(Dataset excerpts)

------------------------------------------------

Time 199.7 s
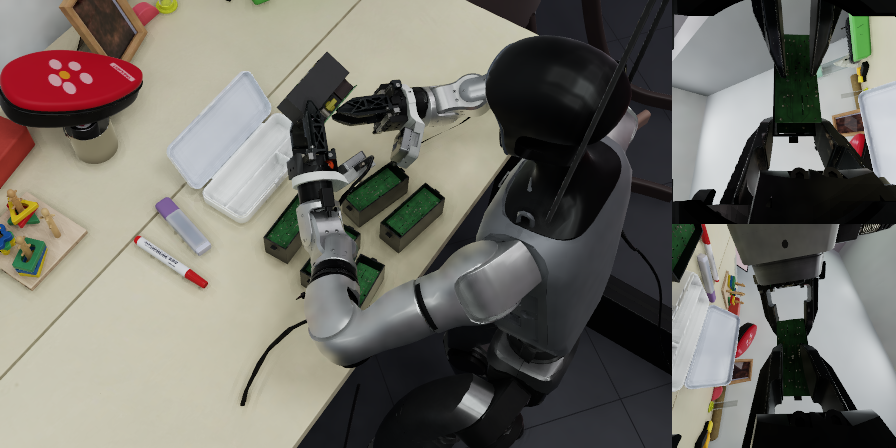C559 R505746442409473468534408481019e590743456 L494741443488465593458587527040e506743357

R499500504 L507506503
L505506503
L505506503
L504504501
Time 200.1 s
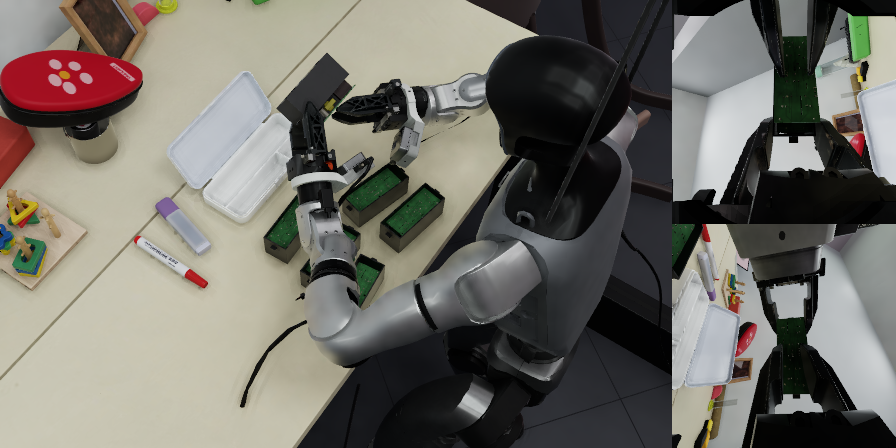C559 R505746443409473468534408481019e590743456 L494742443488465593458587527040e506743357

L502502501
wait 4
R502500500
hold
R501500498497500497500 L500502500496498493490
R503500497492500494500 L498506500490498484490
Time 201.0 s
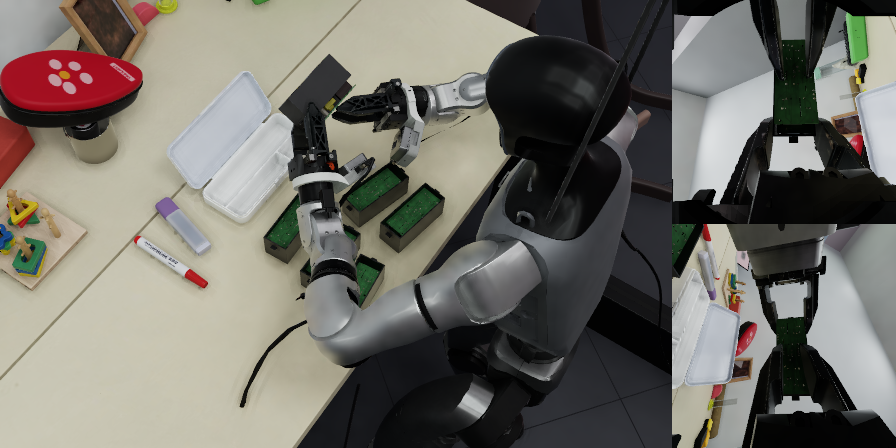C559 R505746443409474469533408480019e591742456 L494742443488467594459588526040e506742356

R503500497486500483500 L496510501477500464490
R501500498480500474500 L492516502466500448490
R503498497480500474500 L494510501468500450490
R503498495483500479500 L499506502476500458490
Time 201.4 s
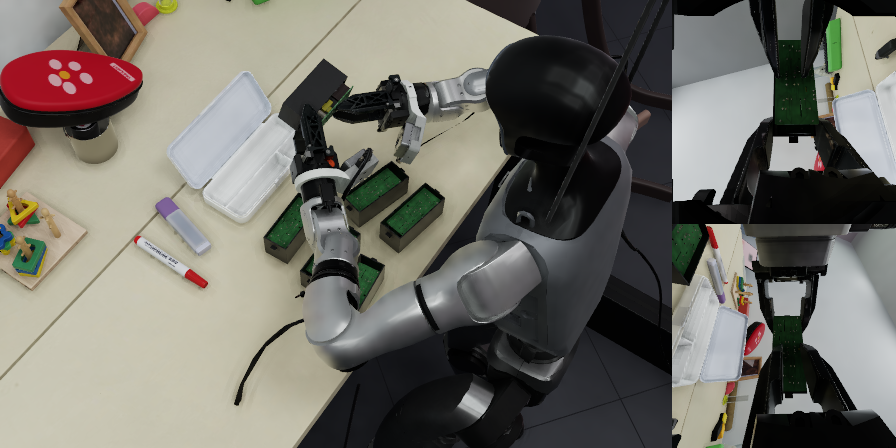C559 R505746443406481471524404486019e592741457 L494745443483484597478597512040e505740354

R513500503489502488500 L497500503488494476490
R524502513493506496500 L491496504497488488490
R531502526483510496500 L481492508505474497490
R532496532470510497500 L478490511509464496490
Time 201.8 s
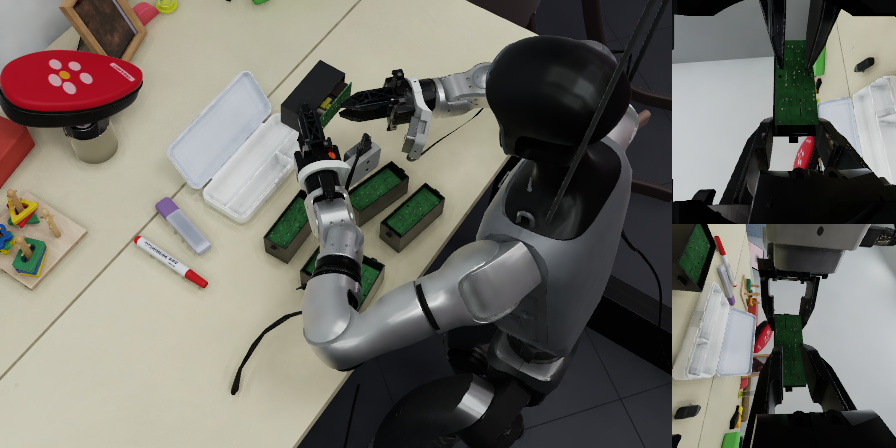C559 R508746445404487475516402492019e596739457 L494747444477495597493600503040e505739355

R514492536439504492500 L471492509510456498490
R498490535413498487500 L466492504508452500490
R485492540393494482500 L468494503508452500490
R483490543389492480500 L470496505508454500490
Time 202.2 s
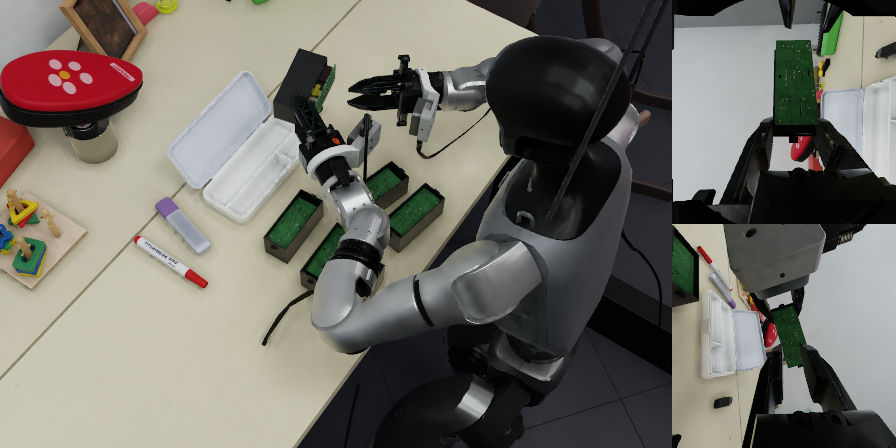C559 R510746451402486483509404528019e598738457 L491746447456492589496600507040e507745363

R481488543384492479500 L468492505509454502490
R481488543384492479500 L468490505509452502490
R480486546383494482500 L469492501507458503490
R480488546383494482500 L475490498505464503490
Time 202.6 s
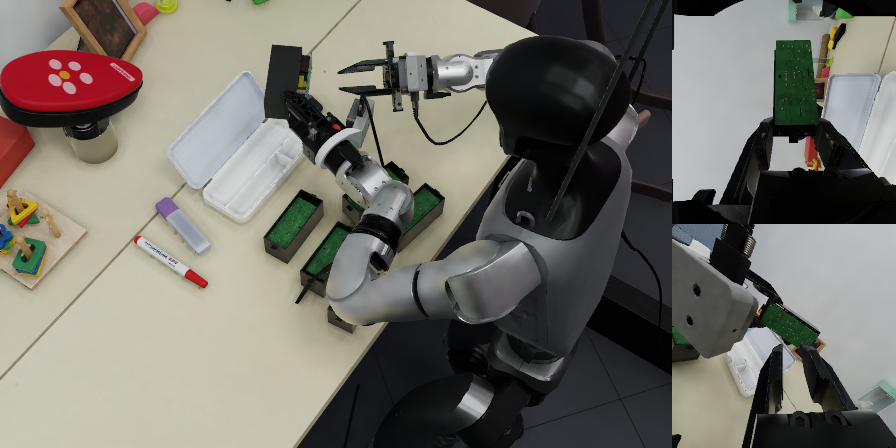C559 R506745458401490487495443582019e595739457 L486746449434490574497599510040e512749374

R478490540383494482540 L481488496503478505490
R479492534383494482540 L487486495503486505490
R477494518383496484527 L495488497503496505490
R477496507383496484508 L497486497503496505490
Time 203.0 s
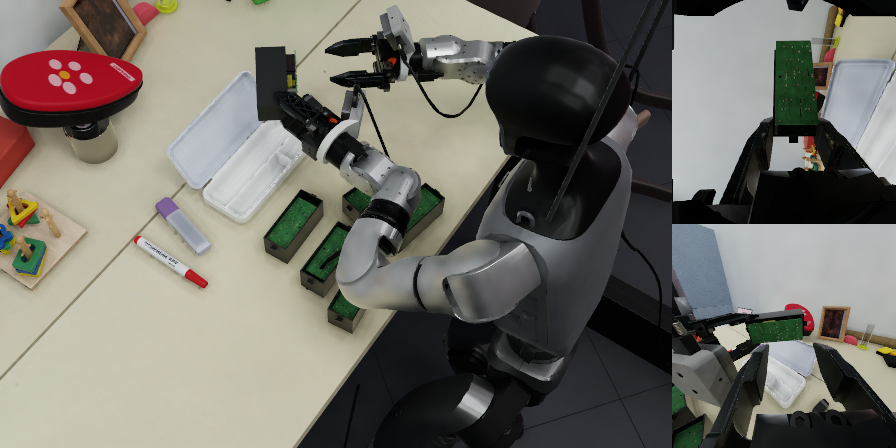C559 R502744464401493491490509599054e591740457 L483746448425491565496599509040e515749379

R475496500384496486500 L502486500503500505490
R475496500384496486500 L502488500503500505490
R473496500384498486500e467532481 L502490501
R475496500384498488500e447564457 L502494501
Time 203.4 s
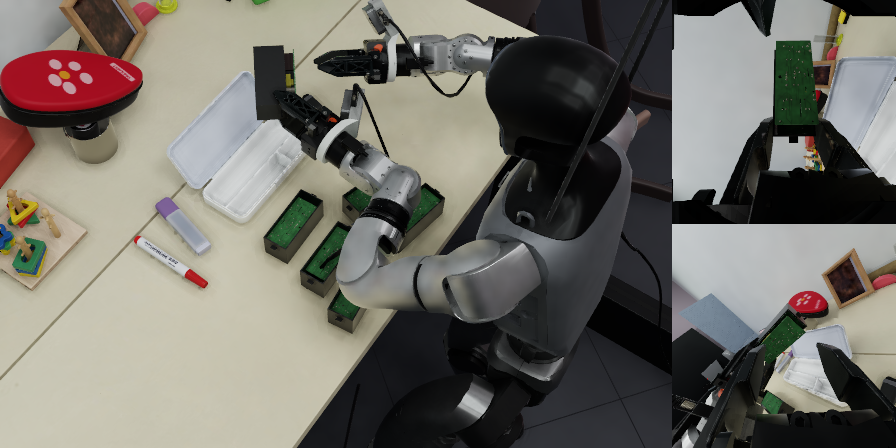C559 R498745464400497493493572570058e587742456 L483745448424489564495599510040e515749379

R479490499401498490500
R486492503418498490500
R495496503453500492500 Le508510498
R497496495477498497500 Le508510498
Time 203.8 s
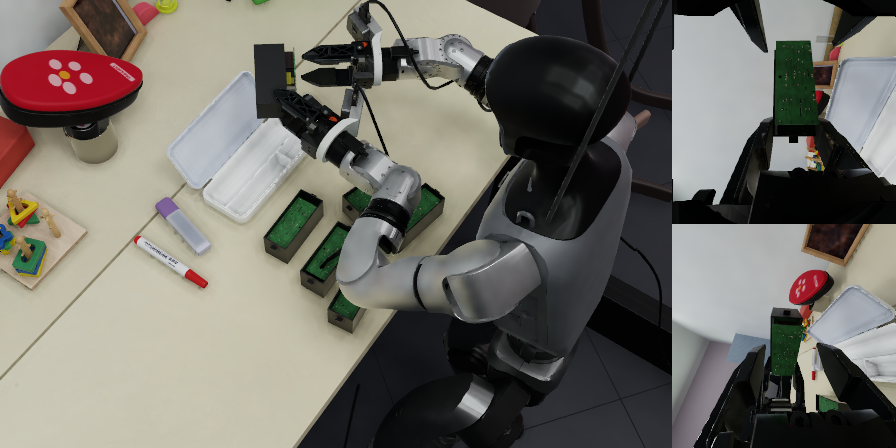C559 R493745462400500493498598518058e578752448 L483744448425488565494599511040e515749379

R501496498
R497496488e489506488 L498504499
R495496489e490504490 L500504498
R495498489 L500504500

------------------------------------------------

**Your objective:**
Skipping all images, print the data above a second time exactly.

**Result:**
Time 199.7 s
C559 R505746442409473468534408481019e590743456 L494741443488465593458587527040e506743357

R499500504 L507506503
L505506503
L505506503
L504504501
Time 200.1 s
C559 R505746443409473468534408481019e590743456 L494742443488465593458587527040e506743357

L502502501
wait 4
R502500500
hold
R501500498497500497500 L500502500496498493490
R503500497492500494500 L498506500490498484490
Time 201.0 s
C559 R505746443409474469533408480019e591742456 L494742443488467594459588526040e506742356

R503500497486500483500 L496510501477500464490
R501500498480500474500 L492516502466500448490
R503498497480500474500 L494510501468500450490
R503498495483500479500 L499506502476500458490
Time 201.4 s
C559 R505746443406481471524404486019e592741457 L494745443483484597478597512040e505740354

R513500503489502488500 L497500503488494476490
R524502513493506496500 L491496504497488488490
R531502526483510496500 L481492508505474497490
R532496532470510497500 L478490511509464496490
Time 201.8 s
C559 R508746445404487475516402492019e596739457 L494747444477495597493600503040e505739355

R514492536439504492500 L471492509510456498490
R498490535413498487500 L466492504508452500490
R485492540393494482500 L468494503508452500490
R483490543389492480500 L470496505508454500490
Time 202.2 s
C559 R510746451402486483509404528019e598738457 L491746447456492589496600507040e507745363

R481488543384492479500 L468492505509454502490
R481488543384492479500 L468490505509452502490
R480486546383494482500 L469492501507458503490
R480488546383494482500 L475490498505464503490
Time 202.6 s
C559 R506745458401490487495443582019e595739457 L486746449434490574497599510040e512749374

R478490540383494482540 L481488496503478505490
R479492534383494482540 L487486495503486505490
R477494518383496484527 L495488497503496505490
R477496507383496484508 L497486497503496505490
Time 203.0 s
C559 R502744464401493491490509599054e591740457 L483746448425491565496599509040e515749379

R475496500384496486500 L502486500503500505490
R475496500384496486500 L502488500503500505490
R473496500384498486500e467532481 L502490501
R475496500384498488500e447564457 L502494501
Time 203.4 s
C559 R498745464400497493493572570058e587742456 L483745448424489564495599510040e515749379

R479490499401498490500
R486492503418498490500
R495496503453500492500 Le508510498
R497496495477498497500 Le508510498
Time 203.8 s
C559 R493745462400500493498598518058e578752448 L483744448425488565494599511040e515749379

R501496498
R497496488e489506488 L498504499
R495496489e490504490 L500504498
R495498489 L500504500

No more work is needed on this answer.